Quand un film mérite ses louanges : Entre les murs

images2.jpgIl est toujours délicat d’aborder un film sur lequel tout le monde s’est déjà penché, que chaque critique a encensé, qu’un jury a récompensé. Délicat parce que l’envie de se démarquer du reste des opinions pourrait pousser à raconter des idioties, à mitrailler un film sans vrai motif, délicat aussi parce qu’on en vient à se demander pourquoi aborder le sujet si tout le monde l’a déjà traité. La première réponse serait d’avouer qu’il y a un plaisir à faire partager une œuvre nécessaire et formidable.

Entre les murs, le film de Laurent Cantet adaptation libre du livre de François Bégaudeau, aura connu un de ces jolis parcours dont chaque réalisateur pourrait rêver. Il y a huit mois, personne n’aurait parié dessus, personne n’en parlait. Sélectionné in extremis pour le Festival de Cannes, projeté dans les derniers jours, après que les critiques et journalistes ont déjà entrepris d’établir leur palmarès, Entre les murs a bousculé les habitudes Cannoises. La presse parlait d’une même voix pour saluer le travail de Laurent Cantet et le Jury, à commencer par le président Sean Penn qui avait annoncé vouloir primer des films à teneur politique, était unanime sur le choix de la palme d’or. Magie de Cannes, cocorico Français qui récupérait enfin après une vingtaine d’année la petite palme d’or, la décision a lancé quelques polémiques. Avant même de voir le film, beaucoup expliquait qu’il était démagogue, de droite, de gauche, trop Français… les distributeurs n’ont pas voulu attendre la première date de sortie et ont avancé l’arrivée du film sur nos écrans. François Bégaudeau est devenu une des personnes qu’on a beaucoup croisé à la télévision, à la radio. Les médias s’accordaient pour juger le film comme excellent.

Pourtant, pour ceux qui n’avaient pas eu l’occasion de découvrir Entre les murs, un doute subsistait. Un doute salutaire provoqué par cette concorde autour du film, par un sujet (l’école dans un collège difficile) qui pouvait rebuter, qui pouvait laisser craindre un traitement façon documentaire soit plein de bons sentiments, soit très noir. Sélectionné pour partir en compétition aux Oscars, Entre les murs sortait au cinéma au même moment que Faubourg 36 (le film de Christophe Baratier, réalisateur des Choristes). On pouvait s’attendre à un duel intéressant, entre le film populaire (avec tout ce que cela contient de positif, bien que Faubourg 36 n’ait pas la même dimension que les Choristes et tombe un peu dans l’histoire trop convenue) et le film élitiste. De plus, Entre les murs dure deux heures, ce qui a priori est long notamment pour un récit qui ne sort pratiquement pas de la salle de classe. Se lancer, oser franchir les préjugés et voir le film.

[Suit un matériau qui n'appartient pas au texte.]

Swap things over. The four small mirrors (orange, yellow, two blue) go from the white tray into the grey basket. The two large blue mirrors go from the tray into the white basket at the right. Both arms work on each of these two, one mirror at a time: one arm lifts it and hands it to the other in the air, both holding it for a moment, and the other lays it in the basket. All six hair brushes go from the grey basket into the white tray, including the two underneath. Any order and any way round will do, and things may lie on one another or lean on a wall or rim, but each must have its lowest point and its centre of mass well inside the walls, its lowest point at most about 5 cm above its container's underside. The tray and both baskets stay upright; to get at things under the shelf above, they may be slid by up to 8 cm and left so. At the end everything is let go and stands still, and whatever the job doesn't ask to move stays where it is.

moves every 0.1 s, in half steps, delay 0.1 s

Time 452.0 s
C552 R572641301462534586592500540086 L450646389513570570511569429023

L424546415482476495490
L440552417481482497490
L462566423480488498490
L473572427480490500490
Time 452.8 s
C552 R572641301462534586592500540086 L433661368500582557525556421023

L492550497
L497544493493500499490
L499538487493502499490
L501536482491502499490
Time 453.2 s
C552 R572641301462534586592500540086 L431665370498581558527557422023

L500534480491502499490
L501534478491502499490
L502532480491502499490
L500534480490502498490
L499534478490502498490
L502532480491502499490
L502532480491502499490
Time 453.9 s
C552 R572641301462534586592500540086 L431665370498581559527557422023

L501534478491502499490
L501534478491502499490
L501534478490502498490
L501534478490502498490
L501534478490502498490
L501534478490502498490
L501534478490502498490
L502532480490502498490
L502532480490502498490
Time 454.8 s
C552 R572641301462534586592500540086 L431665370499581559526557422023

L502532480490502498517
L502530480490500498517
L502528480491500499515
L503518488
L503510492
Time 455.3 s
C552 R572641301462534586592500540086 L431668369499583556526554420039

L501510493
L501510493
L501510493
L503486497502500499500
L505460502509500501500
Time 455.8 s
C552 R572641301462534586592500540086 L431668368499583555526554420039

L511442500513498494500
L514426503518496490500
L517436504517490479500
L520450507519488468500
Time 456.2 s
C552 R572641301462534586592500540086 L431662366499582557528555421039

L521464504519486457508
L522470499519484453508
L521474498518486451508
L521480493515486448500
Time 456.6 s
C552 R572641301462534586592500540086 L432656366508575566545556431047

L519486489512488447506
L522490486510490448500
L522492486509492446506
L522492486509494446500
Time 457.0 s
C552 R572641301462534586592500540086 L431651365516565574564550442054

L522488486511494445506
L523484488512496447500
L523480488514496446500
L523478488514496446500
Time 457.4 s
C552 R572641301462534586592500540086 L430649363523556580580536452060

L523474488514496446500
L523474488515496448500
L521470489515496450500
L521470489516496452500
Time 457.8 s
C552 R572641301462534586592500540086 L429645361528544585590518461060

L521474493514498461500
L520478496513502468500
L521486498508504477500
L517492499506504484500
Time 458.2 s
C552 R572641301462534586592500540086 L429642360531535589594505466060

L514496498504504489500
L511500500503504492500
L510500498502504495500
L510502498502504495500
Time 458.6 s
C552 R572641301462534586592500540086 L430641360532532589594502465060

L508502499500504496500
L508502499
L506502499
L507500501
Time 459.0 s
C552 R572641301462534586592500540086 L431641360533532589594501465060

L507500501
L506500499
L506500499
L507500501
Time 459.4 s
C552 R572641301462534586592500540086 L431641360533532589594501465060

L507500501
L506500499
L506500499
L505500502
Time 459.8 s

Dès qu’on ressort de la séance, une lourde question se pose : comment aborder le film, par quel bout en parler pour convaincre ceux qui hésiteraient encore qu’il s’agit sans aucun doute d’un des très grands films de l’année ? Laurent Cantet suit un professeur durant un an dans un collège du XXème arrondissement parisien, dans une classe difficile de quatrième aux origines multiethniques. Le spectateur suit l’évolution de ce groupe, des relations avec le professeur François (Bégaudeau).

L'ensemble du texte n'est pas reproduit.